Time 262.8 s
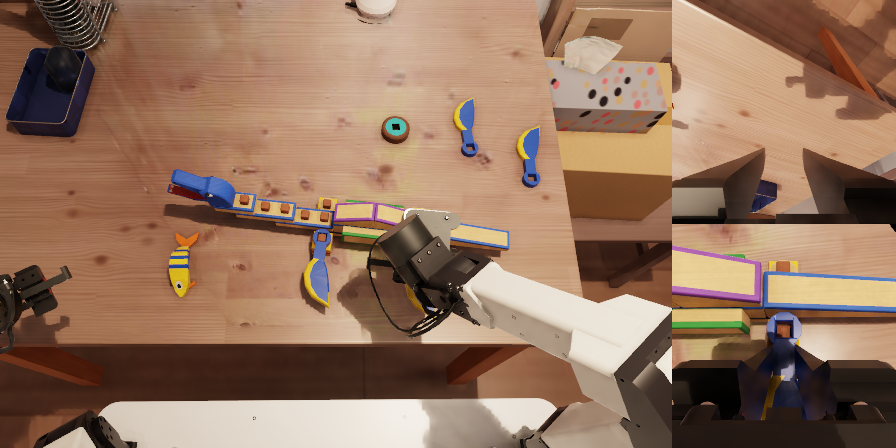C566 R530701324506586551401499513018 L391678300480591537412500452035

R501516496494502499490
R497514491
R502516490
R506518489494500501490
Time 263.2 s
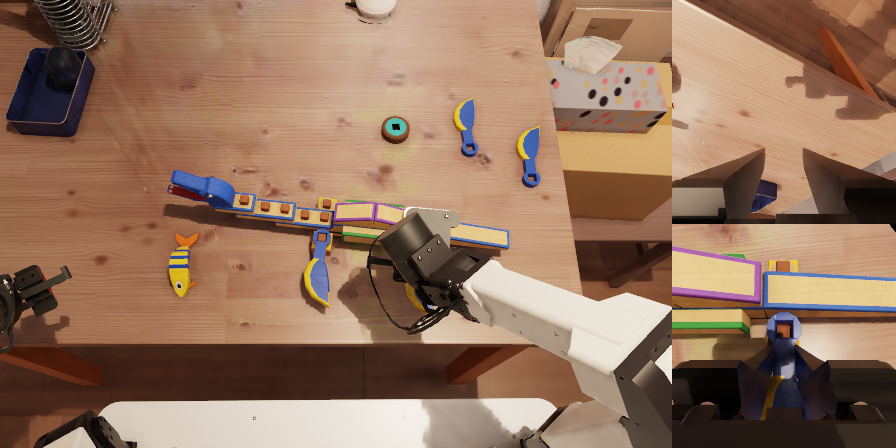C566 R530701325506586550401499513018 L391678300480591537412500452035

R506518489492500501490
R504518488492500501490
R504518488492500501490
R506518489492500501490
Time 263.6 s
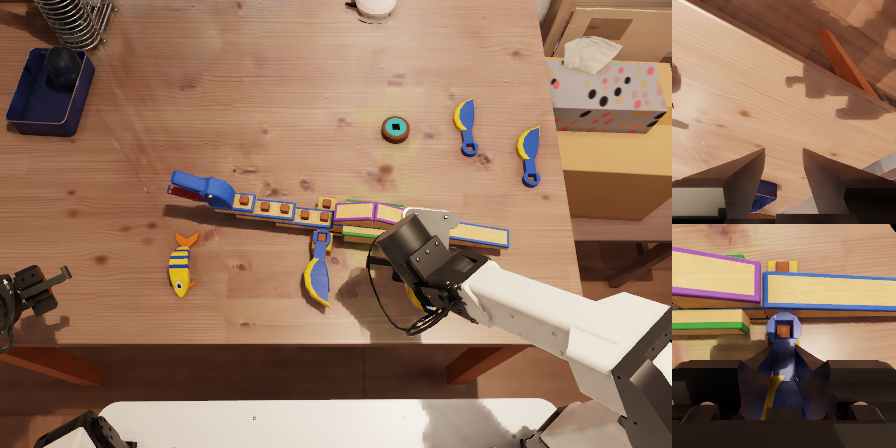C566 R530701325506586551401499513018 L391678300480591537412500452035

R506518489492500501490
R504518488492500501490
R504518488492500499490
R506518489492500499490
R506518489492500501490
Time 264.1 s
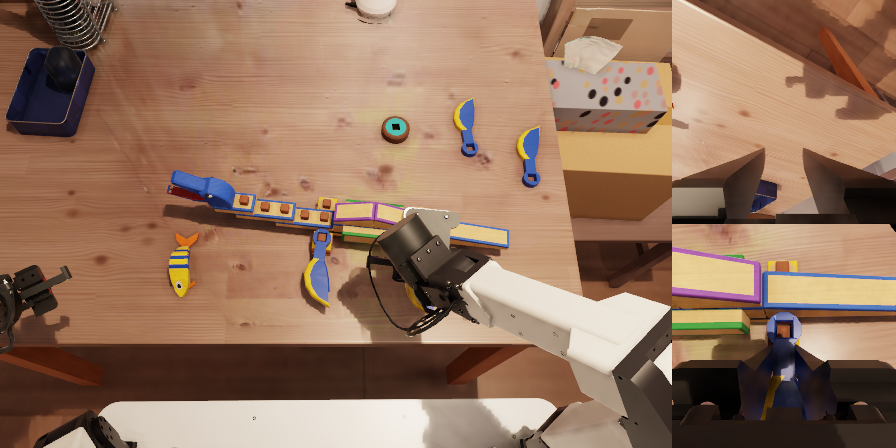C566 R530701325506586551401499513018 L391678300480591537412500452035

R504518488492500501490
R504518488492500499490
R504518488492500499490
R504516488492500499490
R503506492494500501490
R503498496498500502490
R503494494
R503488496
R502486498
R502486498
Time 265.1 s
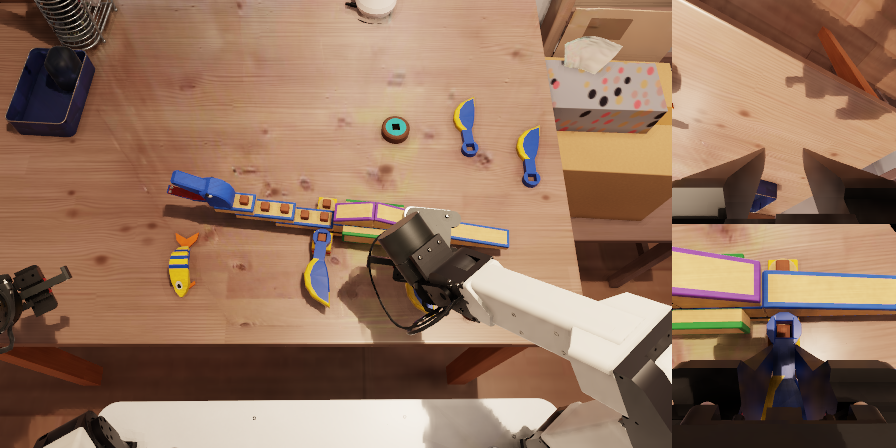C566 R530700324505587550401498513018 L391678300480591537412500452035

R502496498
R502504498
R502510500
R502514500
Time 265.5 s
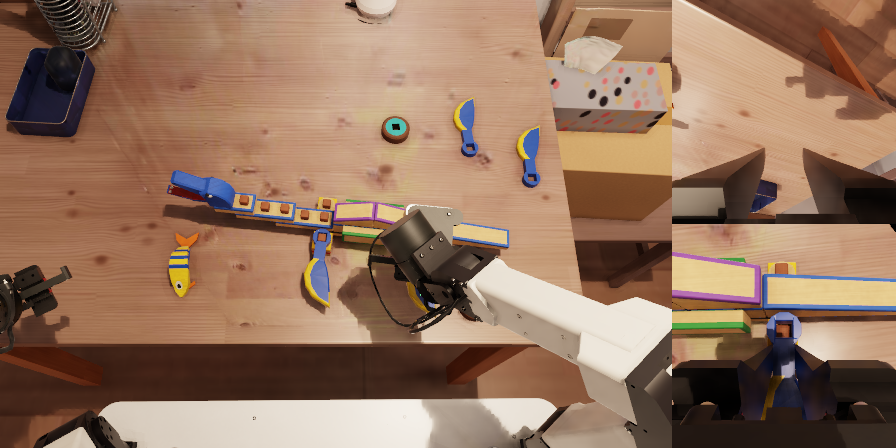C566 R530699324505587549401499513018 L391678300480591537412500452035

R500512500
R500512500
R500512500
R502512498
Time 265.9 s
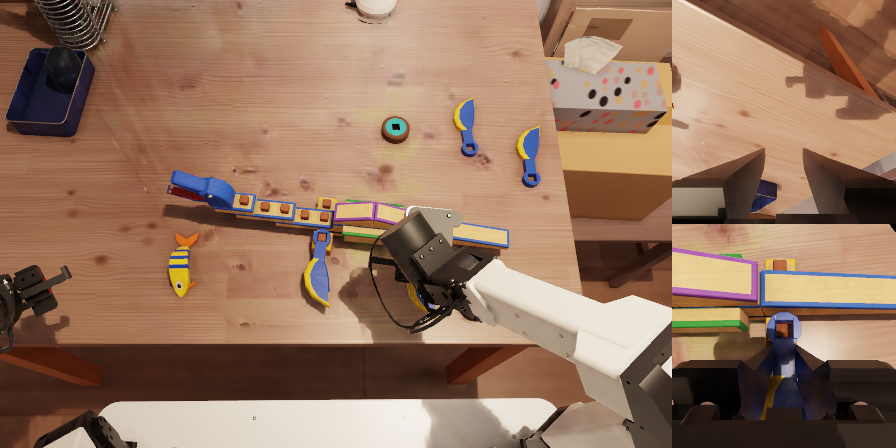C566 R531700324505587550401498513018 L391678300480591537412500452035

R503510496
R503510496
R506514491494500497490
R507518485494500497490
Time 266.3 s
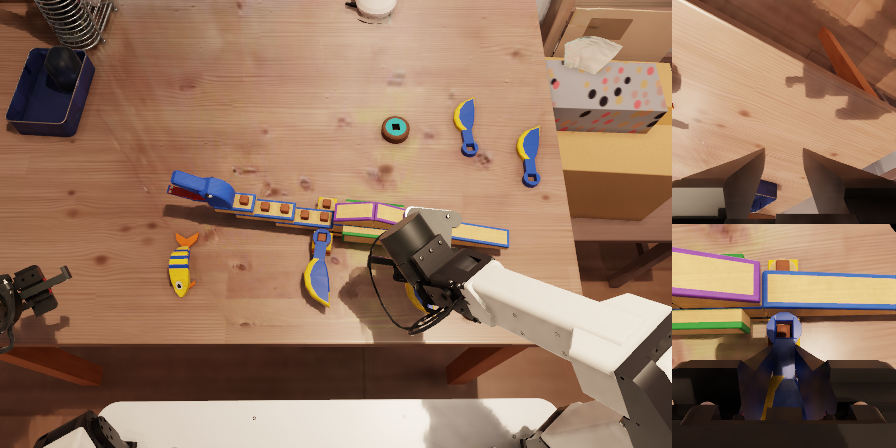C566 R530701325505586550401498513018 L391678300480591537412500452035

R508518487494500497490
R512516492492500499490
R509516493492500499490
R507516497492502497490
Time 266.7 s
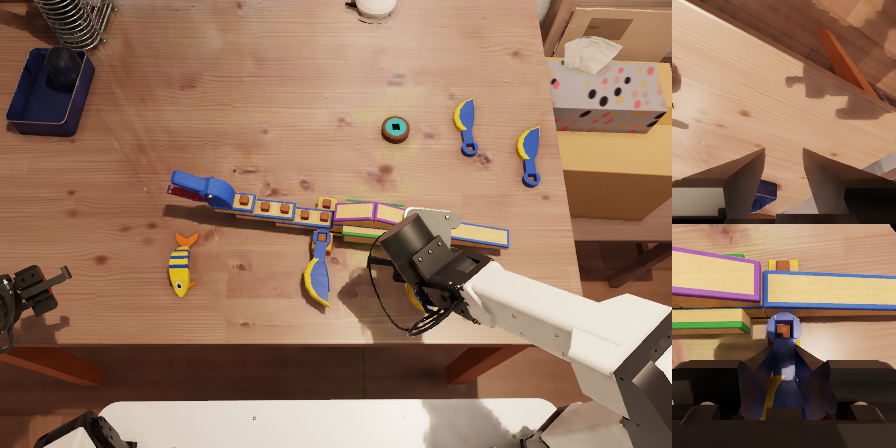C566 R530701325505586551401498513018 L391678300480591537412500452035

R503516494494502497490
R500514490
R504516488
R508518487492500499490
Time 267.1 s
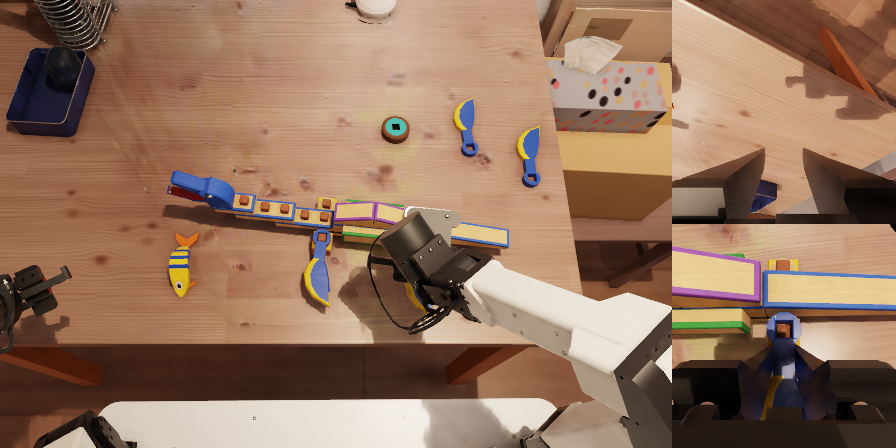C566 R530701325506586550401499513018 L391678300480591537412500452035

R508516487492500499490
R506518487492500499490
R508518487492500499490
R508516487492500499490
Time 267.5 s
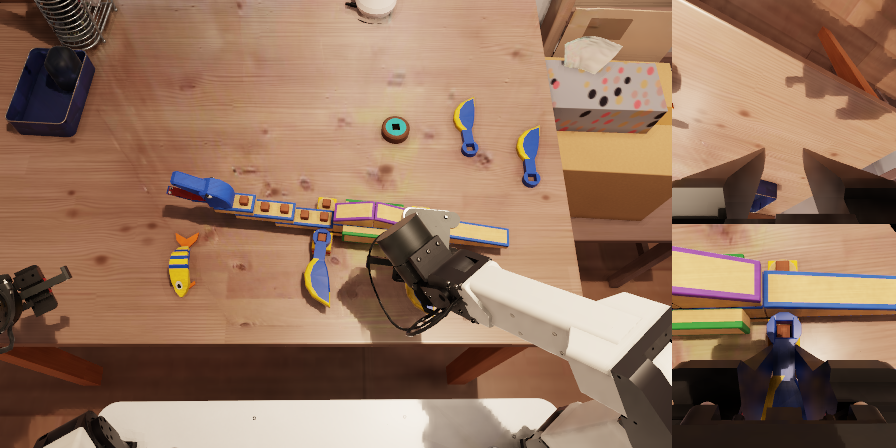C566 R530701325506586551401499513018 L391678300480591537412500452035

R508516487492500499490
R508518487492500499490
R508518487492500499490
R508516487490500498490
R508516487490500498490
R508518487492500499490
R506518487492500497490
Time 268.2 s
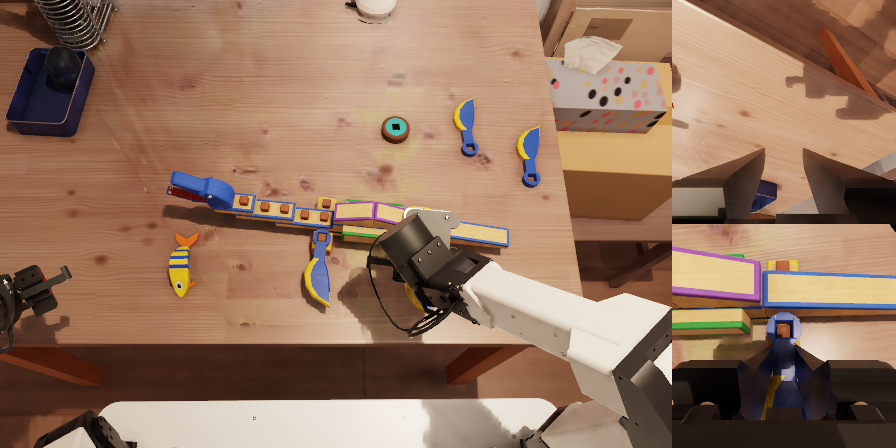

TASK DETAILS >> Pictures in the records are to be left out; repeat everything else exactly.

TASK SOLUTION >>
Time 262.8 s
C566 R530701324506586551401499513018 L391678300480591537412500452035

R501516496494502499490
R497514491
R502516490
R506518489494500501490
Time 263.2 s
C566 R530701325506586550401499513018 L391678300480591537412500452035

R506518489492500501490
R504518488492500501490
R504518488492500501490
R506518489492500501490
Time 263.6 s
C566 R530701325506586551401499513018 L391678300480591537412500452035

R506518489492500501490
R504518488492500501490
R504518488492500499490
R506518489492500499490
R506518489492500501490
Time 264.1 s
C566 R530701325506586551401499513018 L391678300480591537412500452035

R504518488492500501490
R504518488492500499490
R504518488492500499490
R504516488492500499490
R503506492494500501490
R503498496498500502490
R503494494
R503488496
R502486498
R502486498
Time 265.1 s
C566 R530700324505587550401498513018 L391678300480591537412500452035

R502496498
R502504498
R502510500
R502514500
Time 265.5 s
C566 R530699324505587549401499513018 L391678300480591537412500452035

R500512500
R500512500
R500512500
R502512498
Time 265.9 s
C566 R531700324505587550401498513018 L391678300480591537412500452035

R503510496
R503510496
R506514491494500497490
R507518485494500497490
Time 266.3 s
C566 R530701325505586550401498513018 L391678300480591537412500452035

R508518487494500497490
R512516492492500499490
R509516493492500499490
R507516497492502497490
Time 266.7 s
C566 R530701325505586551401498513018 L391678300480591537412500452035

R503516494494502497490
R500514490
R504516488
R508518487492500499490
Time 267.1 s
C566 R530701325506586550401499513018 L391678300480591537412500452035

R508516487492500499490
R506518487492500499490
R508518487492500499490
R508516487492500499490
Time 267.5 s
C566 R530701325506586551401499513018 L391678300480591537412500452035

R508516487492500499490
R508518487492500499490
R508518487492500499490
R508516487490500498490
R508516487490500498490
R508518487492500499490
R506518487492500497490
Time 268.2 s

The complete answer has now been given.